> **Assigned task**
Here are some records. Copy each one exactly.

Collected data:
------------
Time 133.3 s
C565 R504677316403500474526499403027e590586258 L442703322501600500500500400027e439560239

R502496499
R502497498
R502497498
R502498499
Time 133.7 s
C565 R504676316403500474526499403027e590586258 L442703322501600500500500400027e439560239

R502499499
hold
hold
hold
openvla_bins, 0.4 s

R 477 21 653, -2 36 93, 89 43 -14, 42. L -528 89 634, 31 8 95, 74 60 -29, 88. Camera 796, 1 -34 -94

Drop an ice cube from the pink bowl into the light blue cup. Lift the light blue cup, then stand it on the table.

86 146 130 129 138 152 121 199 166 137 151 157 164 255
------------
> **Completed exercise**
Time 133.3 s
C565 R504677316403500474526499403027e590586258 L442703322501600500500500400027e439560239

R502496499
R502497498
R502497498
R502498499
Time 133.7 s
C565 R504676316403500474526499403027e590586258 L442703322501600500500500400027e439560239

R502499499
hold
hold
hold
openvla_bins, 0.4 s

R 477 21 653, -2 36 93, 89 43 -14, 42. L -528 89 634, 31 8 95, 74 60 -29, 88. Camera 796, 1 -34 -94

Drop an ice cube from the pink bowl into the light blue cup. Lift the light blue cup, then stand it on the table.

86 146 130 129 138 152 121 199 166 137 151 157 164 255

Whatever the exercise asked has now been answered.